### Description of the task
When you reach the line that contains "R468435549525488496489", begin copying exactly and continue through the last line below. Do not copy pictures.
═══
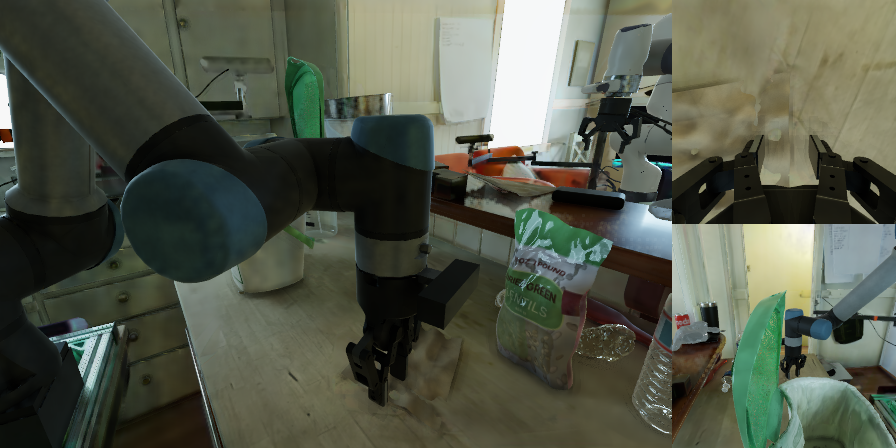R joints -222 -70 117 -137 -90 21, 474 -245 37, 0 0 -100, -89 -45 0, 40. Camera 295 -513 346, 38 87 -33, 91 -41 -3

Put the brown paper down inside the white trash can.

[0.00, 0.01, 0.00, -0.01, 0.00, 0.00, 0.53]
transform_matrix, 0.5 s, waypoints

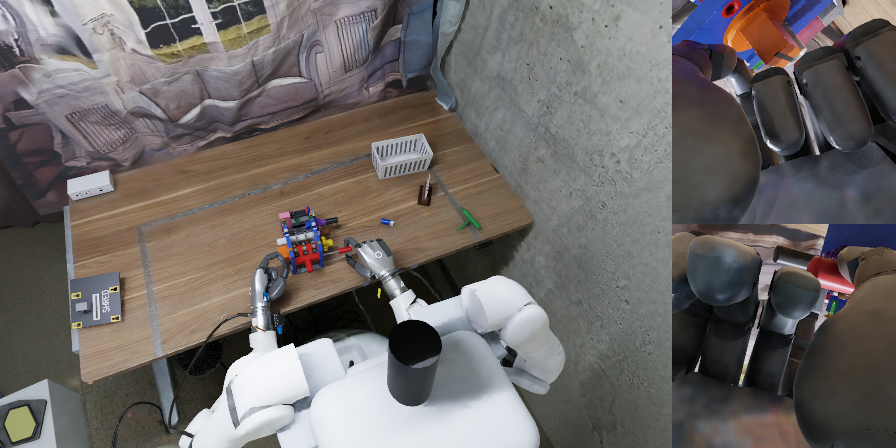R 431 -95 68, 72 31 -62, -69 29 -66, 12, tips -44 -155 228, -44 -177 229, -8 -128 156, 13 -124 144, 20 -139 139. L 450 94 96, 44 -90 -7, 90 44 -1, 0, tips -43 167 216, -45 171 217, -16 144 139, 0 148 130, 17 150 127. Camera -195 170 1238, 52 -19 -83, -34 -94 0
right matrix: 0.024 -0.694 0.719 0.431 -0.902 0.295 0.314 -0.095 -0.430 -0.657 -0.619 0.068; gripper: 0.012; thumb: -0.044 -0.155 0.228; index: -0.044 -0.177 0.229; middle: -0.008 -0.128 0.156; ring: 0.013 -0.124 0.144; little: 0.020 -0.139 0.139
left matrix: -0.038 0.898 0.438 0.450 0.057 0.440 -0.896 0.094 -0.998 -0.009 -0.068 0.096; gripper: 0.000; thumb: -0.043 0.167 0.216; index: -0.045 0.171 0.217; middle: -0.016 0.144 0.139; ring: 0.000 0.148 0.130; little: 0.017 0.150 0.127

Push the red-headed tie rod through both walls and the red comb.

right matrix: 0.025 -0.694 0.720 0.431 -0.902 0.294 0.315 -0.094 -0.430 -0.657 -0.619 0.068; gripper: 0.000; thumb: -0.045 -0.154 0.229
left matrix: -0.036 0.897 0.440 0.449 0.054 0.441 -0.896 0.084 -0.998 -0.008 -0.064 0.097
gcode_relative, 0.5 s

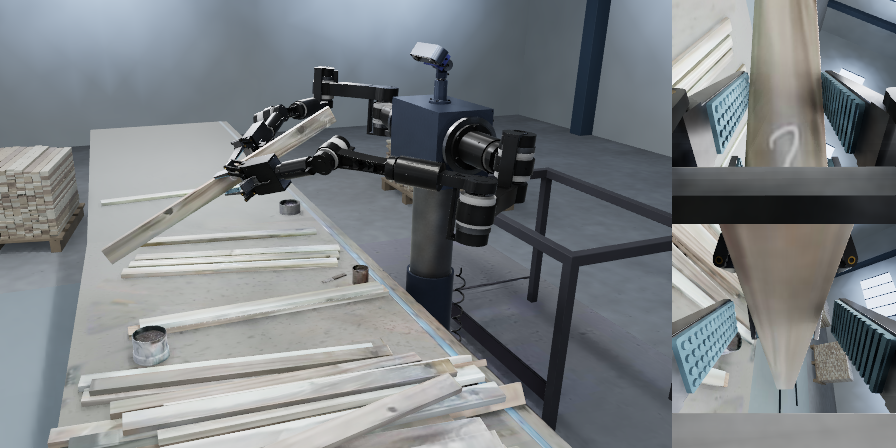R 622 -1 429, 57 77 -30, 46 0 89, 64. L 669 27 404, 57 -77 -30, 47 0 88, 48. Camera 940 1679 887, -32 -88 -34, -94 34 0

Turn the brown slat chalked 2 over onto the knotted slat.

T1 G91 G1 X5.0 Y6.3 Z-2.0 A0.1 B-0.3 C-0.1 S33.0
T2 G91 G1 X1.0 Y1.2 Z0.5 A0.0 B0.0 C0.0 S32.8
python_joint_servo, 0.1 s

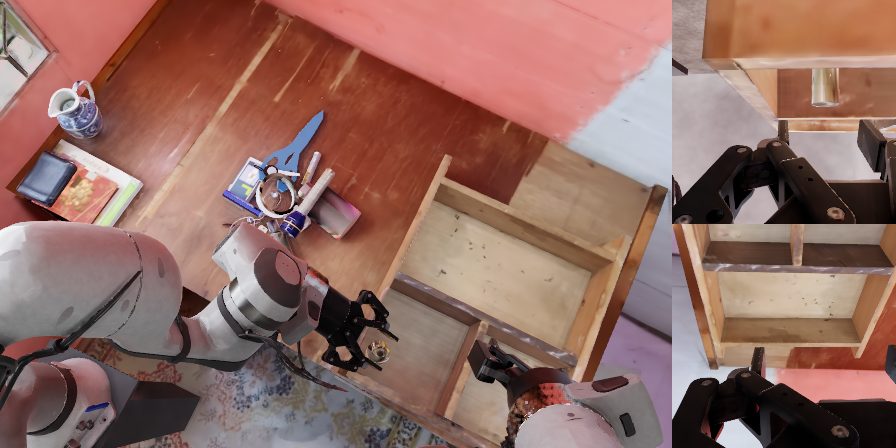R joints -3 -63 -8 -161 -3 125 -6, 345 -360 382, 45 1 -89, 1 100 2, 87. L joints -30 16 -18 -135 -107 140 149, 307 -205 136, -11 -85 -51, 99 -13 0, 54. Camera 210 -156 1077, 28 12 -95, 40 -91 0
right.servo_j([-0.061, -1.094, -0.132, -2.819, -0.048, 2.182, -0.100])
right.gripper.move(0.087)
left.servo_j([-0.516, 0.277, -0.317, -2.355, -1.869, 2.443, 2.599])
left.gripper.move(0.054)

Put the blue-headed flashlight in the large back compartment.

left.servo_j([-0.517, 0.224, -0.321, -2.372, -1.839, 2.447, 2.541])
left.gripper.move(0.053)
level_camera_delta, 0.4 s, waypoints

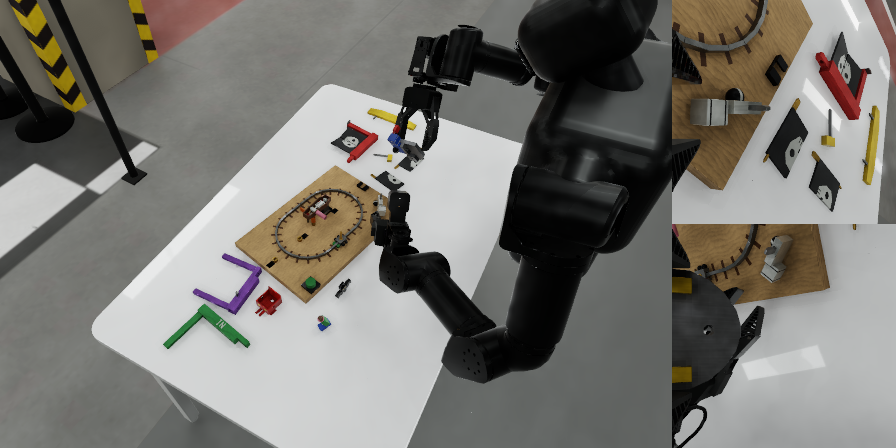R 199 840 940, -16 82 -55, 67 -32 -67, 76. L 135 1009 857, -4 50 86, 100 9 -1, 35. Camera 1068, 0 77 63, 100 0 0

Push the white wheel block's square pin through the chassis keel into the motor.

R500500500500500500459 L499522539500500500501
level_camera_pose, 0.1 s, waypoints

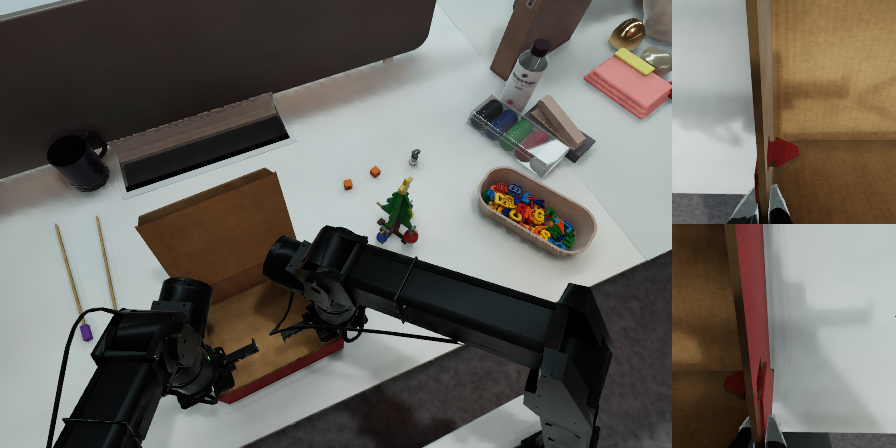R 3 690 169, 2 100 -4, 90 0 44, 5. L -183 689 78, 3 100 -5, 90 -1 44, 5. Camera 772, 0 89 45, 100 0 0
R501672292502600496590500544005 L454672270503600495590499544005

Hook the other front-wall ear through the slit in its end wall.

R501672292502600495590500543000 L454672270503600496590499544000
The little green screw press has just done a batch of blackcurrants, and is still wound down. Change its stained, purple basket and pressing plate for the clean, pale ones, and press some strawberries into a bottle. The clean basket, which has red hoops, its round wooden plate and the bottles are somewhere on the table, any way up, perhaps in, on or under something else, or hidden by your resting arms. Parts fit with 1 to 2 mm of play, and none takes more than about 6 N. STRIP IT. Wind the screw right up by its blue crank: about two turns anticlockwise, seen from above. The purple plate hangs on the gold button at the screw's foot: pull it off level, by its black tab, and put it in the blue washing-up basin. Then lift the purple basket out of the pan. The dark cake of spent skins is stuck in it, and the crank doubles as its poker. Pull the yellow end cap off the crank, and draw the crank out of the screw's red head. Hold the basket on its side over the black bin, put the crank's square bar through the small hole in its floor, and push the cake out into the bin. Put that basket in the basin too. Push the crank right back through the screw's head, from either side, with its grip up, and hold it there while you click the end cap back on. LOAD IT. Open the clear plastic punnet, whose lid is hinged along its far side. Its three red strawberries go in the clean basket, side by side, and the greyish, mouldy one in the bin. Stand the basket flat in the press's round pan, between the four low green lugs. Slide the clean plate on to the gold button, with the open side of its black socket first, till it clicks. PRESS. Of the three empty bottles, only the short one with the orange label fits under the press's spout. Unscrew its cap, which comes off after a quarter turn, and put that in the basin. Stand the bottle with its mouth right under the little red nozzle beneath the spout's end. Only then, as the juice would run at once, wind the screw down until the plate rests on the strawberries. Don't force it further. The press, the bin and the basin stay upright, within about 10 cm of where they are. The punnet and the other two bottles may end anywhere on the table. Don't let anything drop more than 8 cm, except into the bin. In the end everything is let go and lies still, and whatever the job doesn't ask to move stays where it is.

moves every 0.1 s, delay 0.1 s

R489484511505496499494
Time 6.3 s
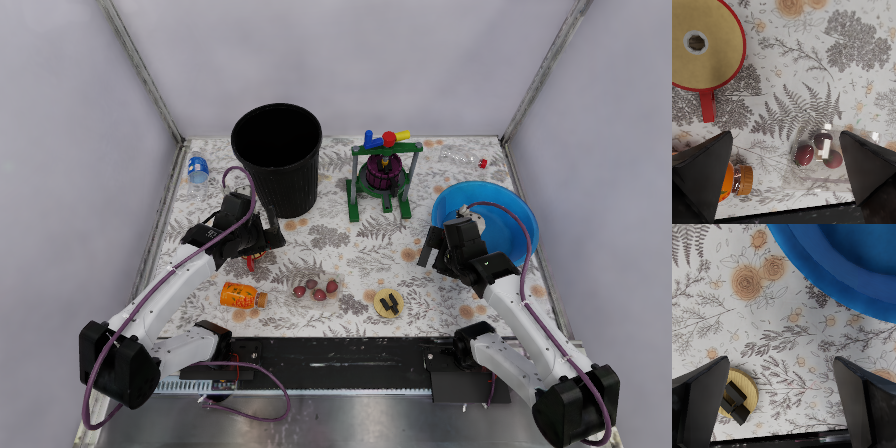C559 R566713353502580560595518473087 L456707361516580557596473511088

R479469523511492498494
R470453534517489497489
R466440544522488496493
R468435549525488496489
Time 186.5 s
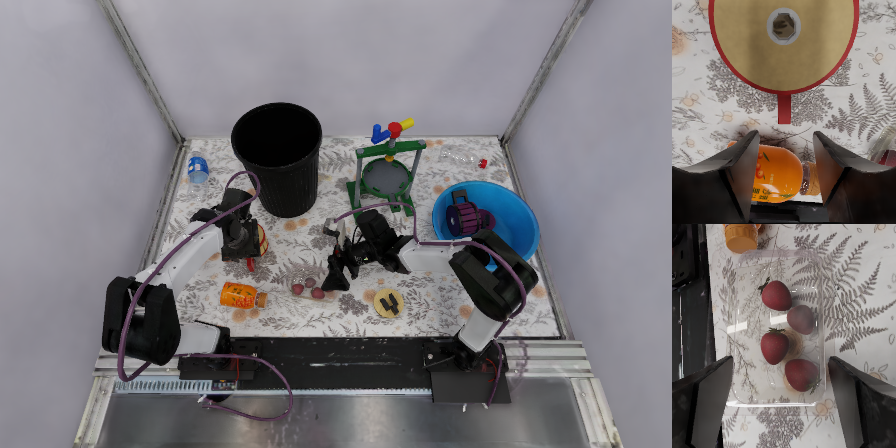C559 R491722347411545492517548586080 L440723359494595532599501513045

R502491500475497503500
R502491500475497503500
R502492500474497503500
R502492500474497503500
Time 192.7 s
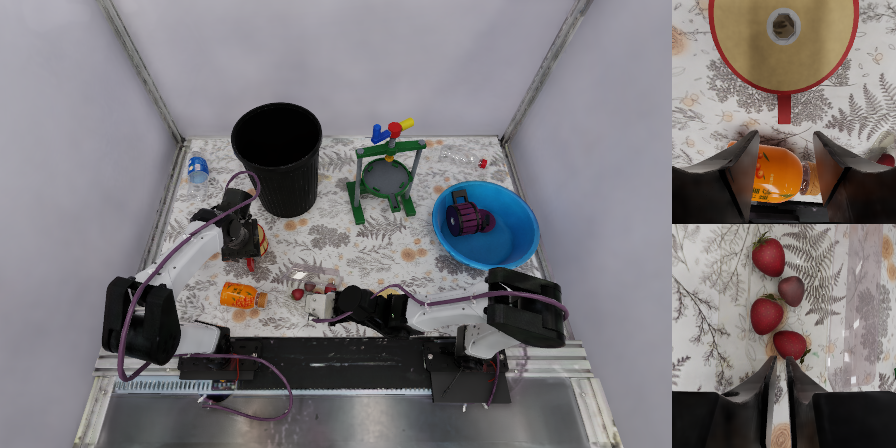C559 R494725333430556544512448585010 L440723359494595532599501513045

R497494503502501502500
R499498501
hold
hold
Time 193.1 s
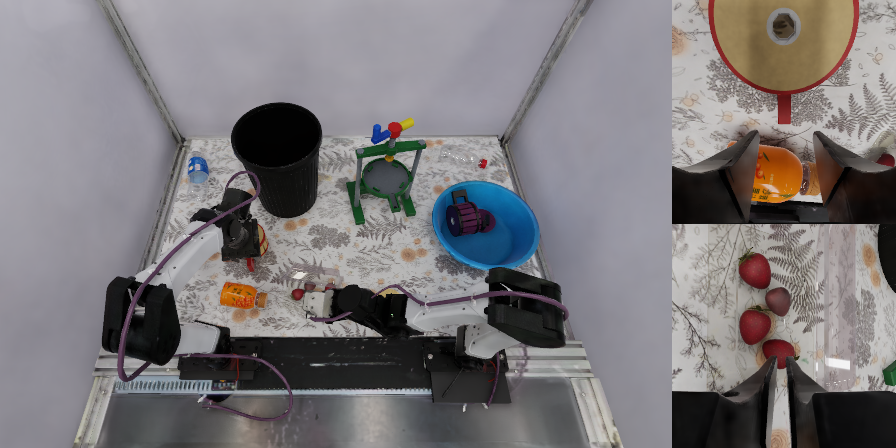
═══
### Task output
R468435549525488496489
Time 186.5 s
C559 R491722347411545492517548586080 L440723359494595532599501513045

R502491500475497503500
R502491500475497503500
R502492500474497503500
R502492500474497503500
Time 192.7 s
C559 R494725333430556544512448585010 L440723359494595532599501513045

R497494503502501502500
R499498501
hold
hold
Time 193.1 s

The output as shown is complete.